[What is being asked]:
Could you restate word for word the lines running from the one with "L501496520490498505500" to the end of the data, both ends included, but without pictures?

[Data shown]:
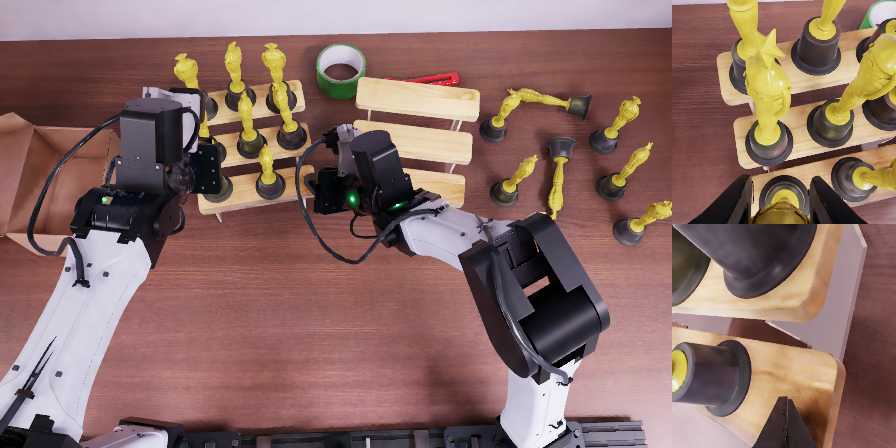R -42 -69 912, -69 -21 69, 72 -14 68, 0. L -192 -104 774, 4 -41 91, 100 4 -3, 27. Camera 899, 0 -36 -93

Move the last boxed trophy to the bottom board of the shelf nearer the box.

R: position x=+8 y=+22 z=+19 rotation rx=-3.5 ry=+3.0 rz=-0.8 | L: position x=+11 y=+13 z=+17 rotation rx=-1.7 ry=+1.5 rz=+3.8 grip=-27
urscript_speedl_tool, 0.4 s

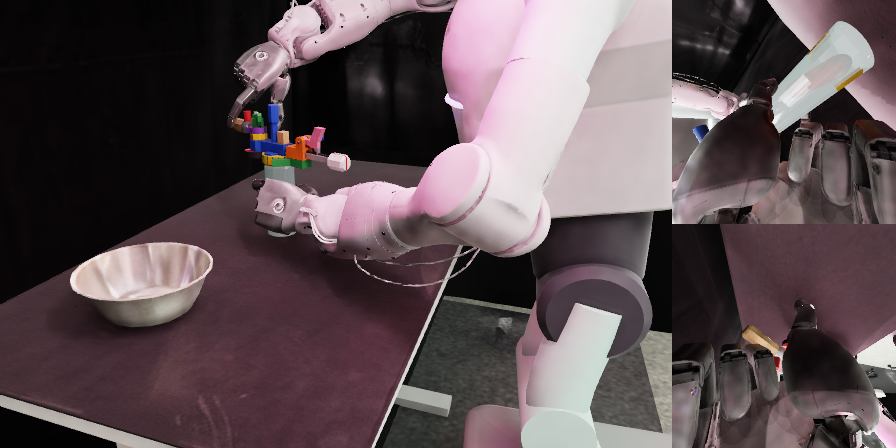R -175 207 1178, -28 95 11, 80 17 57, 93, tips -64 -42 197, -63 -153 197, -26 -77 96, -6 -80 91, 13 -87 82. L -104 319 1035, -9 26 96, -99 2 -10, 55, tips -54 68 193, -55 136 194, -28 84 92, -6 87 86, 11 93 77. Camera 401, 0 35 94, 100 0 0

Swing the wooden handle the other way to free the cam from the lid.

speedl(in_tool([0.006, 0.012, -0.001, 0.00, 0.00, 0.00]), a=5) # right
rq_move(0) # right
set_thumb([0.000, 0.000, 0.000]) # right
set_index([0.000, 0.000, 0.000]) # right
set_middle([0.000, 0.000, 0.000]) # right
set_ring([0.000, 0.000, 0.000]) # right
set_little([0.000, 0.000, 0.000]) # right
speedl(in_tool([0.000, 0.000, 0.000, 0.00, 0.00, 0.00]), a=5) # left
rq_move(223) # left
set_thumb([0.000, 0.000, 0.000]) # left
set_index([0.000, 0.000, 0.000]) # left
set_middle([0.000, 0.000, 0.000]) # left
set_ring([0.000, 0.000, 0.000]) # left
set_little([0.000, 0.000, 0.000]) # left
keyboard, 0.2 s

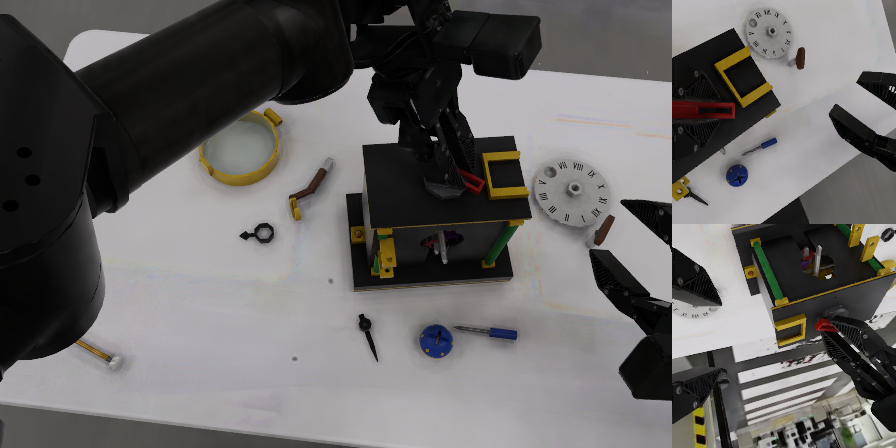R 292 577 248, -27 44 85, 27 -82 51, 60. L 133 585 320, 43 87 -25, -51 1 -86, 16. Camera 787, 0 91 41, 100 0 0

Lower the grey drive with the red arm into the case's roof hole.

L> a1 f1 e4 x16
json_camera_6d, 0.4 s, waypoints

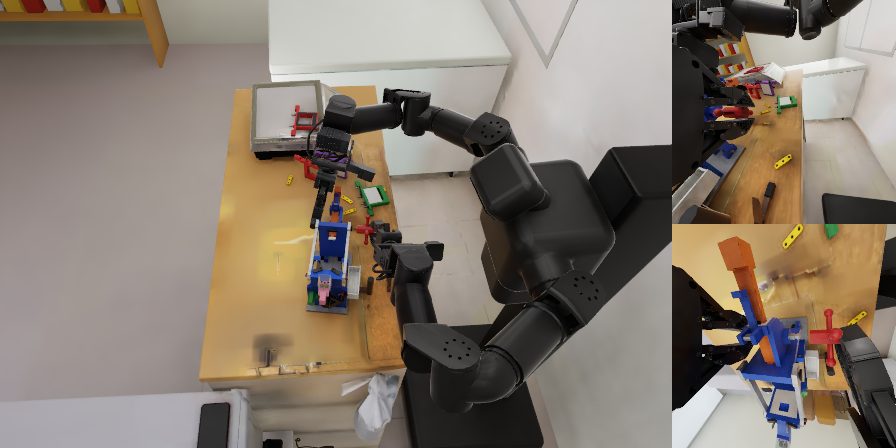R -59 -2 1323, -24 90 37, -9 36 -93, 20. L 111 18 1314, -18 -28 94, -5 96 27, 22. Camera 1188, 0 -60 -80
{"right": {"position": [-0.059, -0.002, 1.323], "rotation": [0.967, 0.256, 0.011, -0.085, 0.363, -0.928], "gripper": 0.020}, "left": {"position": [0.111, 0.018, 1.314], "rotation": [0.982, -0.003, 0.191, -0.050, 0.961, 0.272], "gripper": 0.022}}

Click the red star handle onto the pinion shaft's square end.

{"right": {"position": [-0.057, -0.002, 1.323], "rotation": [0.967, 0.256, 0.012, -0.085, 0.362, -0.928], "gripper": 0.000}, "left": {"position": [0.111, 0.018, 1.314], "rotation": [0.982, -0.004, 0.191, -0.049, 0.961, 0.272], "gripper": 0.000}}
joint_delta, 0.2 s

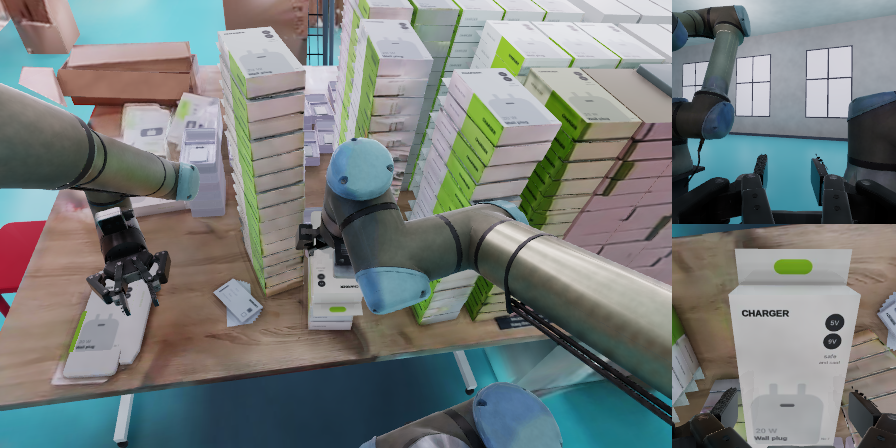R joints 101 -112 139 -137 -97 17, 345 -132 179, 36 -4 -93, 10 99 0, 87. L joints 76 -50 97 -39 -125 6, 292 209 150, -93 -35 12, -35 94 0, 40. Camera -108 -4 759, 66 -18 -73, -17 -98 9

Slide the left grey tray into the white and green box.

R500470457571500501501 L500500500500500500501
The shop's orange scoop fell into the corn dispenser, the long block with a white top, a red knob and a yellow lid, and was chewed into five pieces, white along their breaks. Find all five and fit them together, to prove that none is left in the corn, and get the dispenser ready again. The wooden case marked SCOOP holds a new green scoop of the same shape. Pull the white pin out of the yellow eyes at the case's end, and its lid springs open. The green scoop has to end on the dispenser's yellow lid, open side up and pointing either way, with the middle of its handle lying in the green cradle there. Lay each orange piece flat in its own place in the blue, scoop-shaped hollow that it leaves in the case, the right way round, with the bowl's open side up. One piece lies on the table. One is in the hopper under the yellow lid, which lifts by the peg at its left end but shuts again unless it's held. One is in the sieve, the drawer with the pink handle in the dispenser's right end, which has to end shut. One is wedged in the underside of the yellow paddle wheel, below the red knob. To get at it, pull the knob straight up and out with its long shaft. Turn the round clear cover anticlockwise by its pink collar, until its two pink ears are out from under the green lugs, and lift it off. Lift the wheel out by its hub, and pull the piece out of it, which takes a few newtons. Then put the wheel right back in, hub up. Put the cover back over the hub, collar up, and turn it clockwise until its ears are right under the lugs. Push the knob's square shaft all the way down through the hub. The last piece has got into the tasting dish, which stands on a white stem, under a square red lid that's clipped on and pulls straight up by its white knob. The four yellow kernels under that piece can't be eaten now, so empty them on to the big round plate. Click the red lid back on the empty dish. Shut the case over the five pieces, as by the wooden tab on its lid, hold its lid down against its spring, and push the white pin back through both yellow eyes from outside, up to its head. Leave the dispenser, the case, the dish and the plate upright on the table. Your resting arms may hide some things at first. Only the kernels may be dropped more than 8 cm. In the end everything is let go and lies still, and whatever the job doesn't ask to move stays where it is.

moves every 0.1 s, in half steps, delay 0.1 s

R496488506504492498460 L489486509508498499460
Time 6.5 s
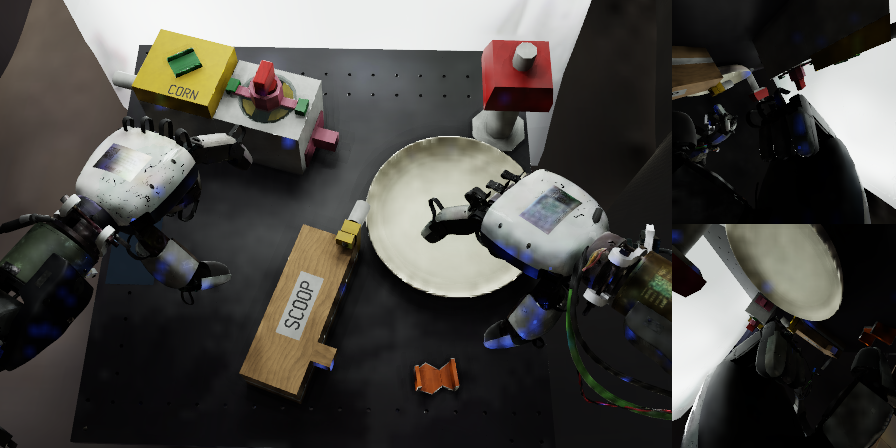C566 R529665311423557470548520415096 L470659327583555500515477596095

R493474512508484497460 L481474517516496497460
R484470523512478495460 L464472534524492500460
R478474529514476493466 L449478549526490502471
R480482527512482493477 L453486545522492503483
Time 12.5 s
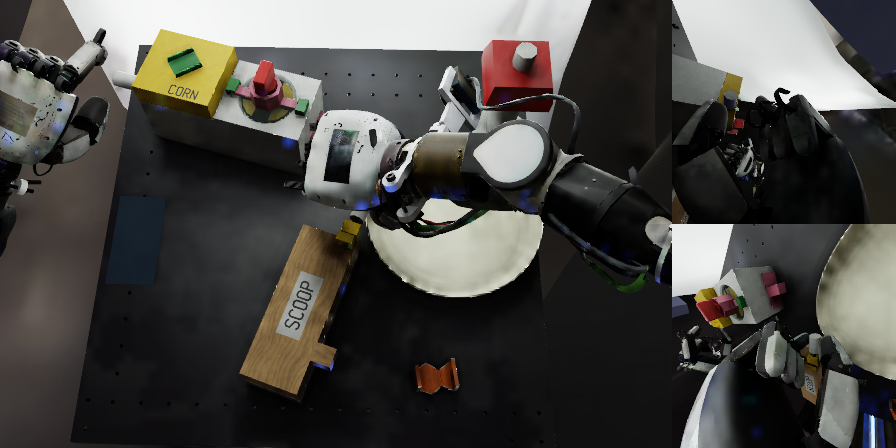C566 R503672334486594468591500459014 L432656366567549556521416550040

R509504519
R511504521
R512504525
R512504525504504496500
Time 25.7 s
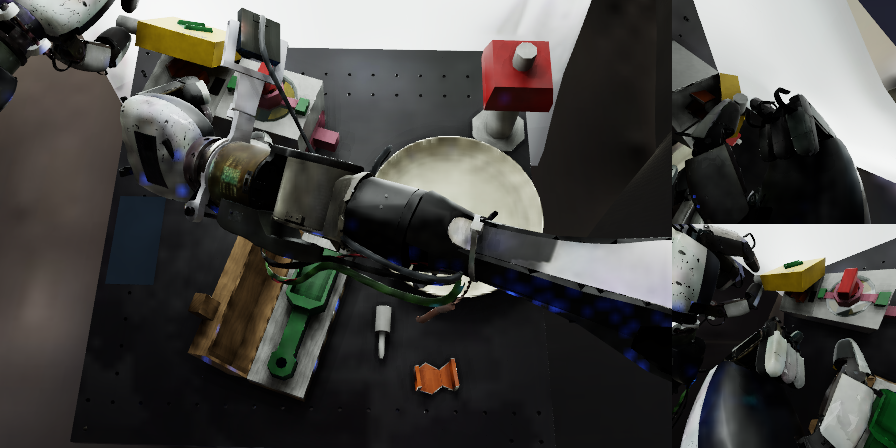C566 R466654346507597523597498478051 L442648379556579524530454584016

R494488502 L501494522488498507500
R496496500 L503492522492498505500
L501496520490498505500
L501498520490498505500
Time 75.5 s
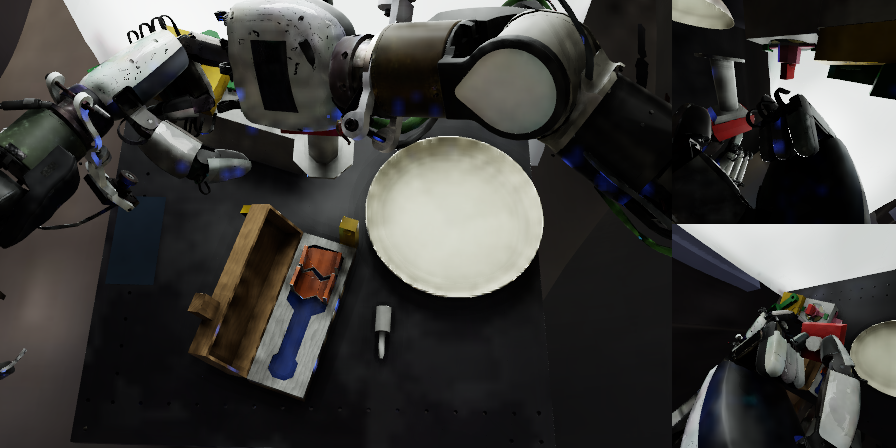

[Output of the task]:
L501496520490498505500
L501498520490498505500
Time 75.5 s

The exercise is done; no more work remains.